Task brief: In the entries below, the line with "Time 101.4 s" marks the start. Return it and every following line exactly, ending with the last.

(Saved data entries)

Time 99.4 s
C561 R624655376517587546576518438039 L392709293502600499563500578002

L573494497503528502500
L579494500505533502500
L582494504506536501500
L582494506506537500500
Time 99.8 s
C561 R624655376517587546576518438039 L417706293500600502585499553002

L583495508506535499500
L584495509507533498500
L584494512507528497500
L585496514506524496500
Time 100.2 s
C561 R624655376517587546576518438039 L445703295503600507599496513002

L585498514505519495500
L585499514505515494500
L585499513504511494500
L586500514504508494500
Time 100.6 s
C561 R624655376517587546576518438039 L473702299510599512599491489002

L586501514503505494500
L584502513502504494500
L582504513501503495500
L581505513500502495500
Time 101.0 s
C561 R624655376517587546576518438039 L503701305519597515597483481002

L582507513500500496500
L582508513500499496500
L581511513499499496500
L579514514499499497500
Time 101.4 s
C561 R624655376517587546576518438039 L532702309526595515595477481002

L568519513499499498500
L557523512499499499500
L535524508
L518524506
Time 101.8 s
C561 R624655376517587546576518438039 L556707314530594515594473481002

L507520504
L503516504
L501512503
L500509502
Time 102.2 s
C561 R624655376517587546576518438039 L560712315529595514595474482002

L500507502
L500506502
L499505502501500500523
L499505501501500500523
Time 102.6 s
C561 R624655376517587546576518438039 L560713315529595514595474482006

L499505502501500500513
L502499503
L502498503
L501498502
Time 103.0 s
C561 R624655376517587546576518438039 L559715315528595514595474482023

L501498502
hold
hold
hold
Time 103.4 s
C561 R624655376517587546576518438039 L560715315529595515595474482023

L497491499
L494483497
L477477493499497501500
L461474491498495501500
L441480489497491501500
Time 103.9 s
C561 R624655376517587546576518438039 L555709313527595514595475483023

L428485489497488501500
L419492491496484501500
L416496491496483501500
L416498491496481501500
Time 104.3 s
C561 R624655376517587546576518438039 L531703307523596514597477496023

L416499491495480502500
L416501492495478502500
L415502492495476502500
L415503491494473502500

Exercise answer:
Time 101.4 s
C561 R624655376517587546576518438039 L532702309526595515595477481002

L568519513499499498500
L557523512499499499500
L535524508
L518524506
Time 101.8 s
C561 R624655376517587546576518438039 L556707314530594515594473481002

L507520504
L503516504
L501512503
L500509502
Time 102.2 s
C561 R624655376517587546576518438039 L560712315529595514595474482002

L500507502
L500506502
L499505502501500500523
L499505501501500500523
Time 102.6 s
C561 R624655376517587546576518438039 L560713315529595514595474482006

L499505502501500500513
L502499503
L502498503
L501498502
Time 103.0 s
C561 R624655376517587546576518438039 L559715315528595514595474482023

L501498502
hold
hold
hold
Time 103.4 s
C561 R624655376517587546576518438039 L560715315529595515595474482023

L497491499
L494483497
L477477493499497501500
L461474491498495501500
L441480489497491501500
Time 103.9 s
C561 R624655376517587546576518438039 L555709313527595514595475483023

L428485489497488501500
L419492491496484501500
L416496491496483501500
L416498491496481501500
Time 104.3 s
C561 R624655376517587546576518438039 L531703307523596514597477496023

L416499491495480502500
L416501492495478502500
L415502492495476502500
L415503491494473502500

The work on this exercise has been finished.